Conventional loudspeakers (speakers) used in modern music systems must be capable of producing high sound quality at many different power levels. Speakers typically include a permanent magnet for generating a magnetic field and a yoke assembly. The yoke assembly has a T-yoke, and a magnet/plate pieces for focusing the magnetic field to an air gap in which the field is particularly intensified. A voice coil is suspended in the air gap so as to be capable of vibrating. A current is passed through the voice coil and the interaction of the magnetic field induced by the current and the field from the permanent magnet causes the voice coil to vibrate. The voice coil is connected to a speaker cone which has a large surface area to vibrate air in the vicinity of the cone and thus produce sound.
One factor which adversely affects the life of the speaker is excessive heat generated in the voice coil. This heat is mainly caused by the inherent impedance of the wire in the voice coil. The voice coils in speakers have a typical operating temperature range of approximately 150° F. to 200° F. When the voice coil begins to significantly exceed the range; for example approximately 300° F., the voice coil may be damaged. This damage could include the coil windings becoming de-laminated from the former or the adhesive between various other speaker parts breaking down. Such damage may cause outright speaker failure or at the very least, substantial shortening of the effective life of the speaker. Another problem caused by excessive heating is an increase in impedance in the voice coil which reduces the amount of power converted to sound. Of course, the increasing impedance is self-perpetuating in that a higher impedance results in more heat which in turn creates still higher impedance. While attempts have been made in the prior art to induce some air flow cooling within the speaker, this mechanism is generally insufficient to provide the cooling needed to prevent damage to the voice coil.
What is needed in the art is a speaker which can be efficiently constructed and operated to accomplish water (or other liquid) cooling of a speaker.
II. OBJECTS AND SUMMARY OF INVENTIONIt is therefore an object of this invention to provide an improved speaker which substantially reduces the amount of heat to which the voice coil is exposed.
It is a further object to provide a speaker which includes a liquid cooling mechanism.
It is a further object to provide a fluid cooled T-yoke which will cool a speaker of which the T-yoke is an element.
Therefore the present invention provides a fluid cooled speaker having a T-yoke with a pole piece, a magnet surrounding the pole piece, a voice coil positioned between the pole piece and the magnet, and a cone connected to the voice coil. The T-yoke includes a body having a base and a pole piece with a sealed cavity formed within the pole piece. The T-yoke also has a fluid inlet and outlet formed in the body and communicating between the cavity and an area outside the body of the T-yoke.
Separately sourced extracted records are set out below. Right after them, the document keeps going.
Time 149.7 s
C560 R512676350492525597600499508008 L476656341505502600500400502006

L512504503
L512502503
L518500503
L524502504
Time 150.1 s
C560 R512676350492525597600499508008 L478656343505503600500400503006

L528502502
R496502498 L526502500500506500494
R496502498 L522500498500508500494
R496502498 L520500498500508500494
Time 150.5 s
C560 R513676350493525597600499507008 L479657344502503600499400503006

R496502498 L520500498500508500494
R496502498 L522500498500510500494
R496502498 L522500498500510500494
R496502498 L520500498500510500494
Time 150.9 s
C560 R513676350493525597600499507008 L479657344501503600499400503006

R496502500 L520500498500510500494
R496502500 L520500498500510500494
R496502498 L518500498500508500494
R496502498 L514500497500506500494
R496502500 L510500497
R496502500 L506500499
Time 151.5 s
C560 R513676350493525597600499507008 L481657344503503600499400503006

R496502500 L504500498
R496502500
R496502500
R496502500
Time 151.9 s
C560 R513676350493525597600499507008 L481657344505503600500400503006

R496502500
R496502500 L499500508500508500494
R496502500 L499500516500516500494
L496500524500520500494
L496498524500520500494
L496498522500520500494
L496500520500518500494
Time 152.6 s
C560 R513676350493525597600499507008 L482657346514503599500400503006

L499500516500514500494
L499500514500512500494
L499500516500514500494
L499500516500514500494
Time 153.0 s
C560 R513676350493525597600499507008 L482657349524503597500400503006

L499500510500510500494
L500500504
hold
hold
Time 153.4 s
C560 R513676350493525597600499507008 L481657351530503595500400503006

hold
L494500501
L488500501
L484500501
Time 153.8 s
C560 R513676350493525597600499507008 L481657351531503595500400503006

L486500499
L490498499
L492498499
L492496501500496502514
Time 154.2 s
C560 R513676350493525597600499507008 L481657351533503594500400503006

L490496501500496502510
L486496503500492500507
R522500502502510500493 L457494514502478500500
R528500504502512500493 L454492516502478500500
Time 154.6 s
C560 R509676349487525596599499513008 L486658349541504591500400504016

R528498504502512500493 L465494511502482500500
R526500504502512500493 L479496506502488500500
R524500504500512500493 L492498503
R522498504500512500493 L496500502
Positioned below voice coil former 10 is a T-yoke 14 which is formed of two integral parts, base 18 and pole piece 17. A permanent magnet 13, which is annular in shape and has an aperture there through, is positioned such that magnet 13 rests on T-yoke base 18 with pole piece 17 extending though the aperture in magnet 13. A field plate 12 is positioned between magnet 13 and the bottom of basket 8. The speaker will be maintained as a unitary assembly by fixing field plate 12 to basket 8 and magnet 13 while base 18 of t-yoke 14 is fixed to magnet 13.
As power is passed into the voice coil, heat is generated by the inherent impedance of the coil wiring and to a lesser degree by friction produced by the movement of the voice coil. A substantial portion of the heat in the voice coil is transferred to the pole piece. Thus cooling the T-yoke will help cool the voice coil. As noted above, if the temperature in the speaker components becomes too high, the voice coil is adversely affected. One solution attempted by the prior art is to provide an air passage 19 through a vented T-yoke 15 as seen in FIG. 1B. It is intended that the movement of cone 4 will induce a pumping action which will draw air into passage 19 and then expel it back out passage 19. Alternatively, dust cap 7 could be made from permeable material which would allow additional air exchange through dust cap 7. While this design may provide some cooling effect of T-yoke 15, the heat transfer rate between T-yoke 15 and air is significantly less than the heat transfer rate between a T-yoke and a circulating liquid.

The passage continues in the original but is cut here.